30.05.2022

Hintergrundinformation: Extrem- und Qualzuchten stehen leider hoch im Kurs

Unter Haustieren versteht man Tierarten, die durch Domestikation aus Wildtierarten hervorgegangen sind und an menschliche Bedürfnisse angepasst wurden. Dabei sind auch immer körperliche Eigenschaften und das Aussehen der Tiere stark verändert worden. Die längste Geschichte als Haustier hat der Hund, dessen Domestikation bereits vor rund 17.000 Jahren begonnen hat, bei Katzen dürfte dies vor rund 10.000 Jahren seinen Anfang genommen haben. Viele Haustiere haben im Laufe der Jahrtausende ihre Fähigkeit zum selbstständigen Überleben verloren.

Standen zunächst noch „handfeste“ Eigenschaften bei der Züchtung im Vordergrund – so wurden Hunde als Wach-, Jagd- oder Hütehunde geschätzt – unterliegen Haustiere wie Hund, Katze, Kaninchen, aber auch Vögel und Fische, heutzutage anderen Auswahlkriterien und sind auch Modeströmungen unterworfen. Ein gutes Beispiel etwa ist der Dalmatiner, der nach dem Erscheinen des Walt Disney-Films „101 Dalmatiner“ zum Modehund avancierte.

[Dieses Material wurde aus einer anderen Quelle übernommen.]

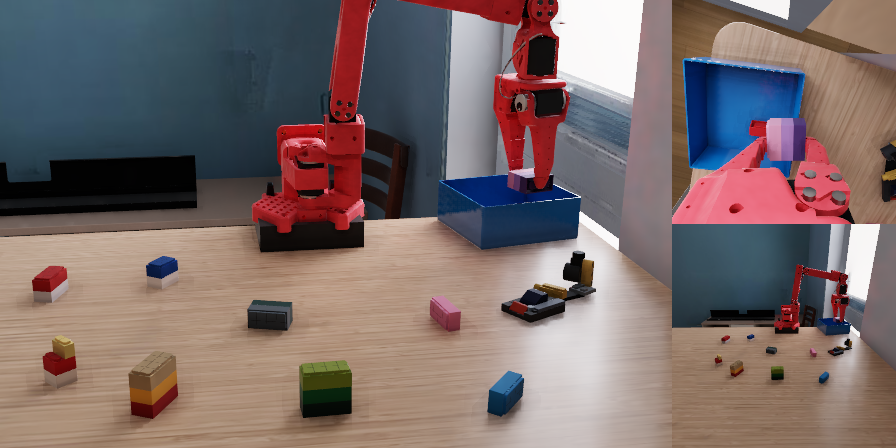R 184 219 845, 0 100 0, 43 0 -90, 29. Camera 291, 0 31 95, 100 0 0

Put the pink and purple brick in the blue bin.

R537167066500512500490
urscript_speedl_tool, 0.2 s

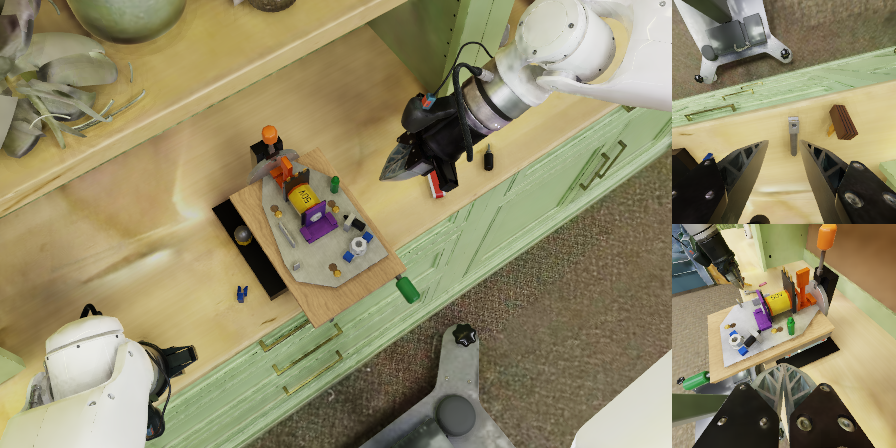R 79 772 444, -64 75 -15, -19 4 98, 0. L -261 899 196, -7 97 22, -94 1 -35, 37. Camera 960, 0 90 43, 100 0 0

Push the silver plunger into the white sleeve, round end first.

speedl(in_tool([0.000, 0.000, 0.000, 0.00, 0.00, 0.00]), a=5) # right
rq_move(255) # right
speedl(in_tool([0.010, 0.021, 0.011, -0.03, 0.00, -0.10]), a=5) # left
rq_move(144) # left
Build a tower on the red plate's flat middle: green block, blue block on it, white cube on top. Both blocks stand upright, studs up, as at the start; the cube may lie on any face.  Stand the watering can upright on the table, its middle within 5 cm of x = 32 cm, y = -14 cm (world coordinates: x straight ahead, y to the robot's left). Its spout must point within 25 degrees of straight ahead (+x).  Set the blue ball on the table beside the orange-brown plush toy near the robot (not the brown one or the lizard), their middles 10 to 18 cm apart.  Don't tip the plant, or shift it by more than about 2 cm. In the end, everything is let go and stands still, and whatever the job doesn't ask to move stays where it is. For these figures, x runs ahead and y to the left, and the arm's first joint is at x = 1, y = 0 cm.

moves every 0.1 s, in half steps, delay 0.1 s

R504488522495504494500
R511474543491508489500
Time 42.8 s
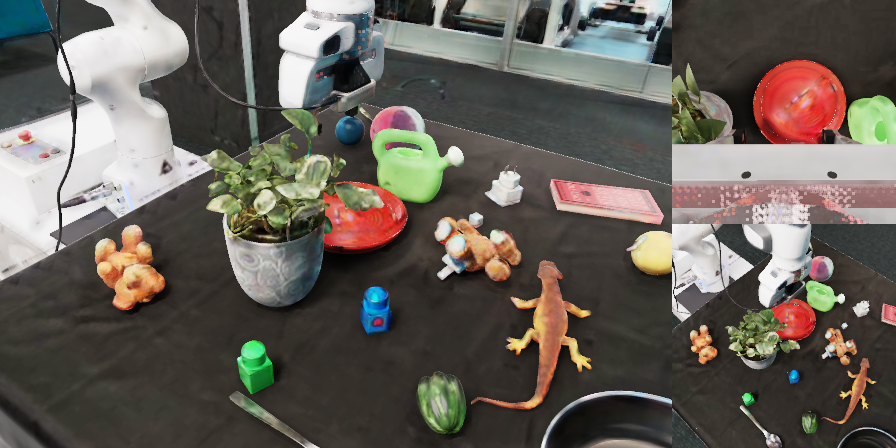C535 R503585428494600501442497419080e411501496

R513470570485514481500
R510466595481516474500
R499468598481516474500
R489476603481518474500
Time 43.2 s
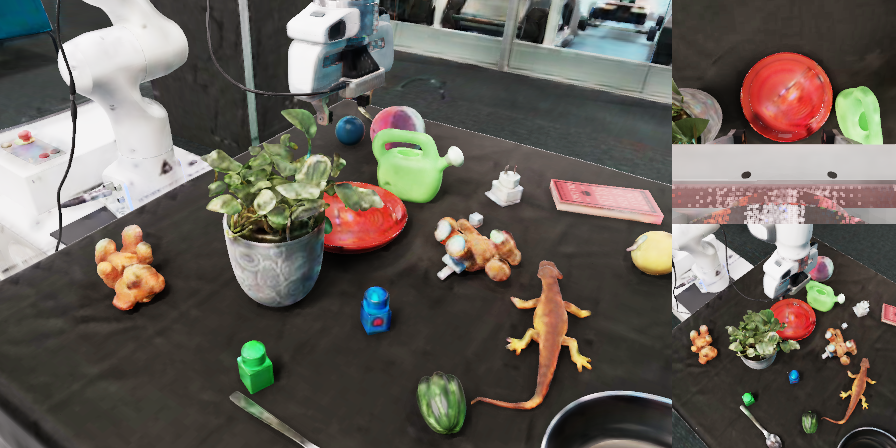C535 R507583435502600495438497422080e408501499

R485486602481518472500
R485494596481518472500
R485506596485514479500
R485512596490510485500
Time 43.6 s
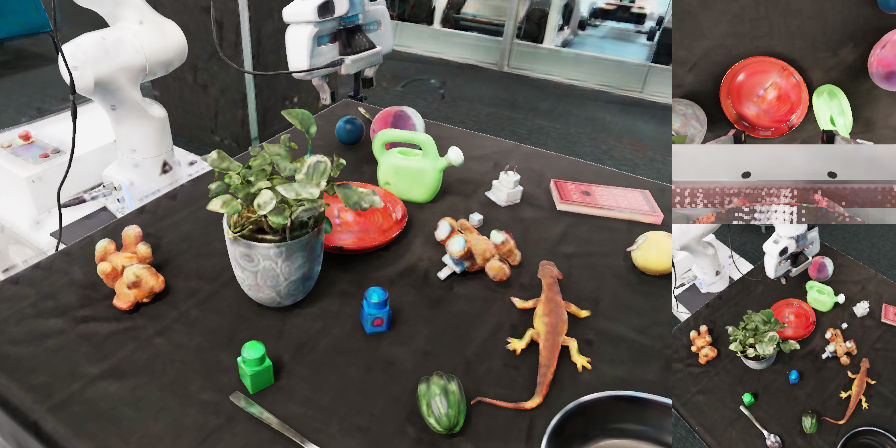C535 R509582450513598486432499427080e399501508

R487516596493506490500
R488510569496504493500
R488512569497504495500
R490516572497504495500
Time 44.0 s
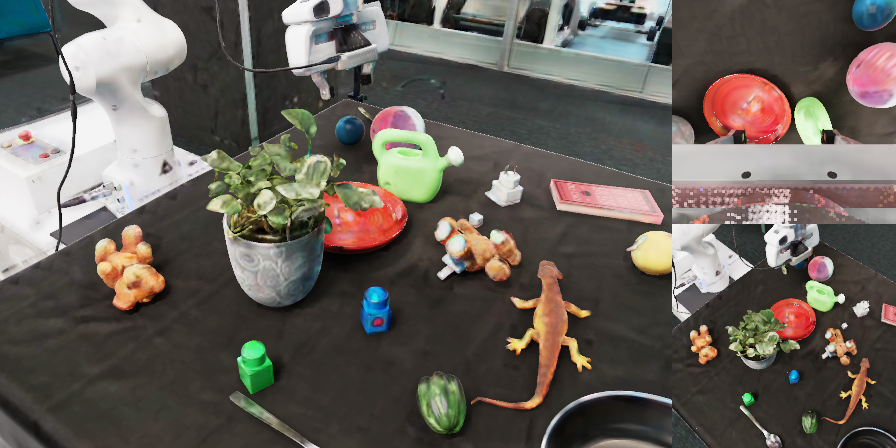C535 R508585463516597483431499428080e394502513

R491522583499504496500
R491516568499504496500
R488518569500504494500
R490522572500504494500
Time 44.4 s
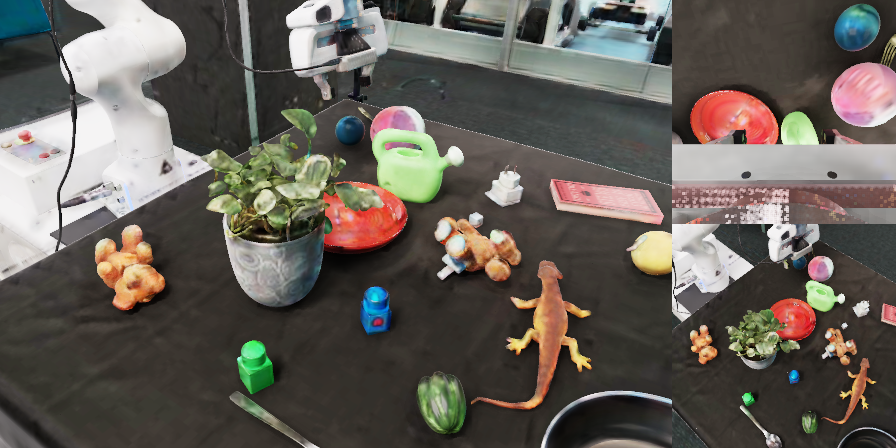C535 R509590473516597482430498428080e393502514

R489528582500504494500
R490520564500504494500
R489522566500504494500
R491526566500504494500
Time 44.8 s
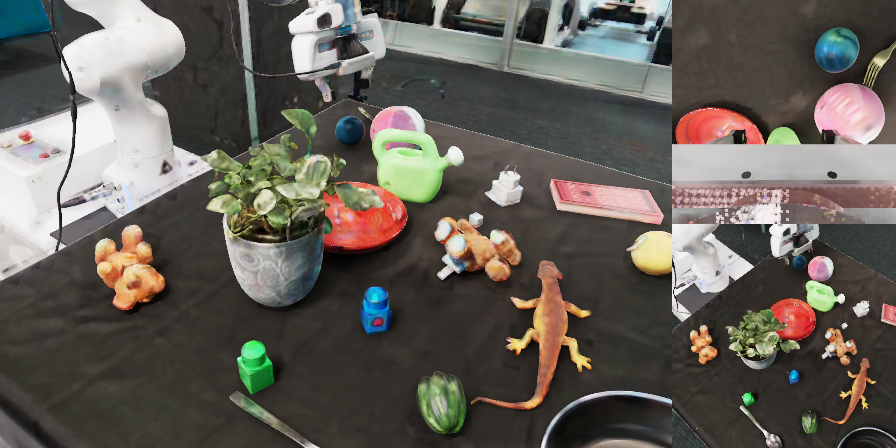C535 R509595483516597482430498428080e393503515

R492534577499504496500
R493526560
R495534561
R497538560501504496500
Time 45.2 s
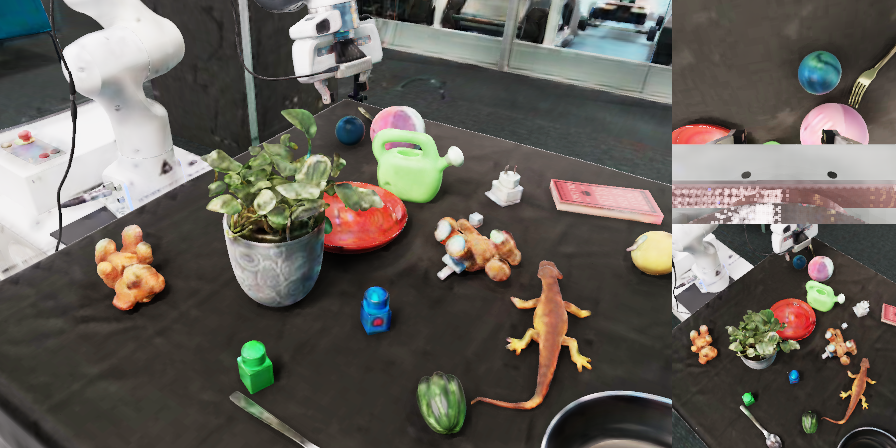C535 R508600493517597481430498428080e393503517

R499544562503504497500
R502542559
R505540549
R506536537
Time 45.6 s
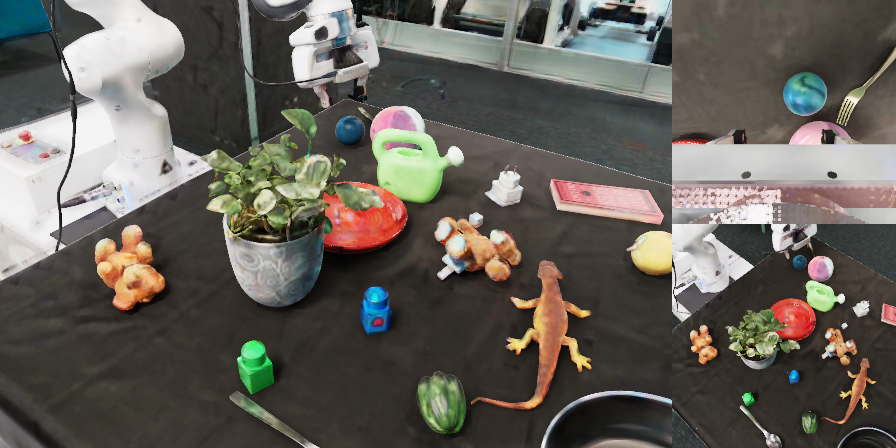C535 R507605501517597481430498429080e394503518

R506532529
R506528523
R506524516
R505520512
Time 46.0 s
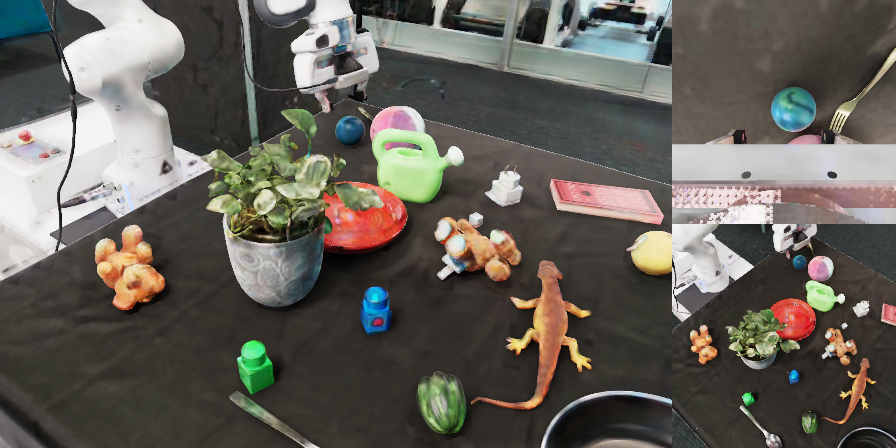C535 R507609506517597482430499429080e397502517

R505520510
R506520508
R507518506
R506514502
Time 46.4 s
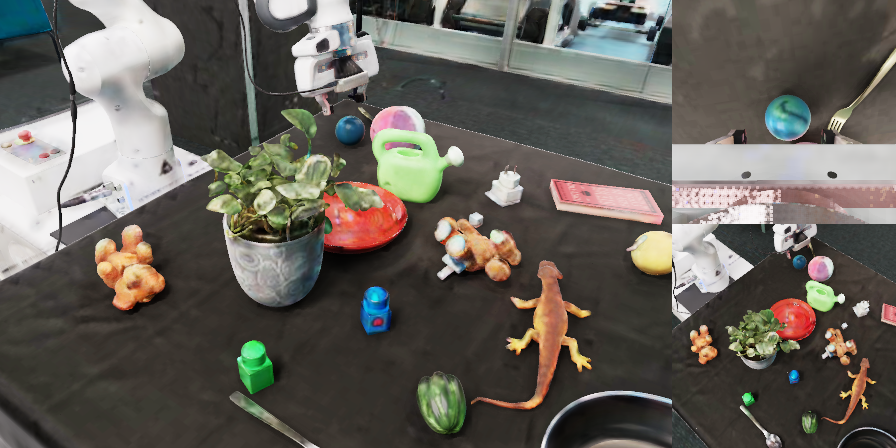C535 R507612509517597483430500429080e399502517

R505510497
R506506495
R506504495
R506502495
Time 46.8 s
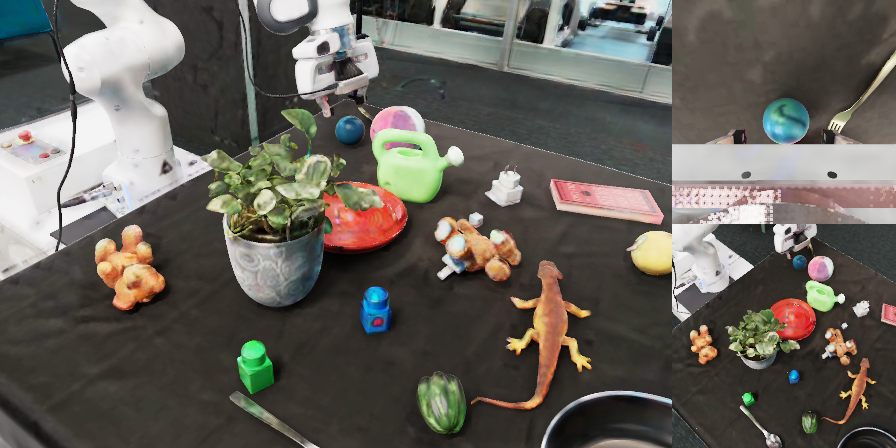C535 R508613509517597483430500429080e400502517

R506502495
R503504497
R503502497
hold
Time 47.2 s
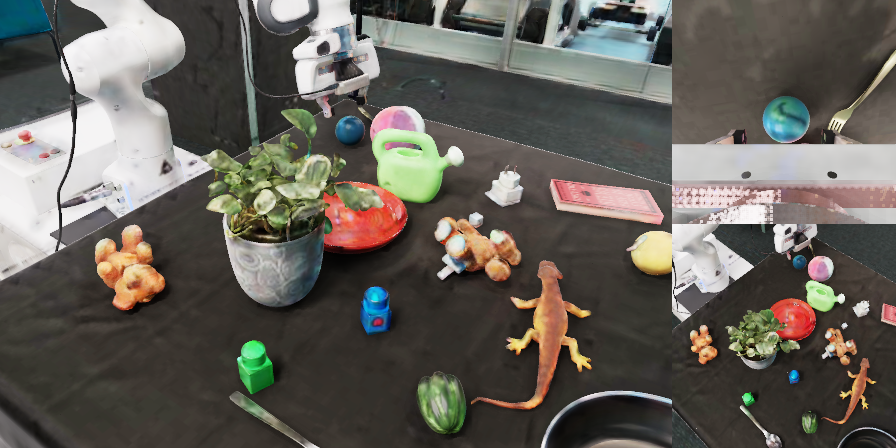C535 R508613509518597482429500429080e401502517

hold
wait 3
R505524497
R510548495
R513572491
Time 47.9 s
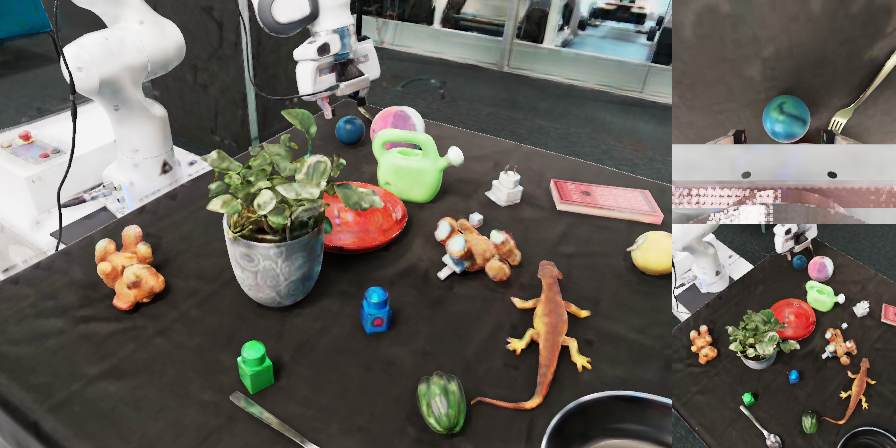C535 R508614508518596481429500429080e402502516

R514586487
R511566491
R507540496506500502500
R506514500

Andere Modehunde der Neuzeit, wie der Mops oder die Französische Bulldogge, gelten aufgrund extremer Körpermerkmale sogar als Qualzuchten. Auch einige Rassekatzen fallen in diese Kategorie, als Beispiele seien die Scottish Fold, Perserkatzen oder die Munchkin (Dackelkatze) genannt.

Das Kindchenschema punktet

Qualzuchten oder Extremzuchten zeichnen sich durch bestimmte optische Trends aus, nach denen in der Zucht bewusst selektiert wird. Es sind dies beim Hund (und oft auch bei der Katze) ein gedrungener, quadratischer Körperbau, ein großer, runder Kopf mit verkürzter Nase und Gebiss, eine starke Ausprägung von Hautfalten und große, runde Augen. Vor allem wegen der Gesichts- und Augenform spricht man auch vom „Kindchenschema“. Die Folgen für das Tier sind fatal.

So gehen Extremzuchten mit schlechter Gesundheit und schlechter Lebensqualität der Tiere einher. Medizinische Behandlungen sind notwendig, bis hin zu schwerwiegenden chirurgischen Eingriffen, damit solche Tiere überhaupt einigermaßen beschwerdefrei leben können. Intensive Kreuzungen münden sogar in genetischen Störungen. Dem Tierhalter entstehen unerwartet hohe Tierarztkosten. Mit der komplizierten Pflege sind sie schnell überfordert. Insgesamt erfüllen beeinträchtigte Hunde oftmals nicht die Erwartungen, die ein Hundeliebhaber eigentlich an ein gesundes, agiles Familienmitglied stellt.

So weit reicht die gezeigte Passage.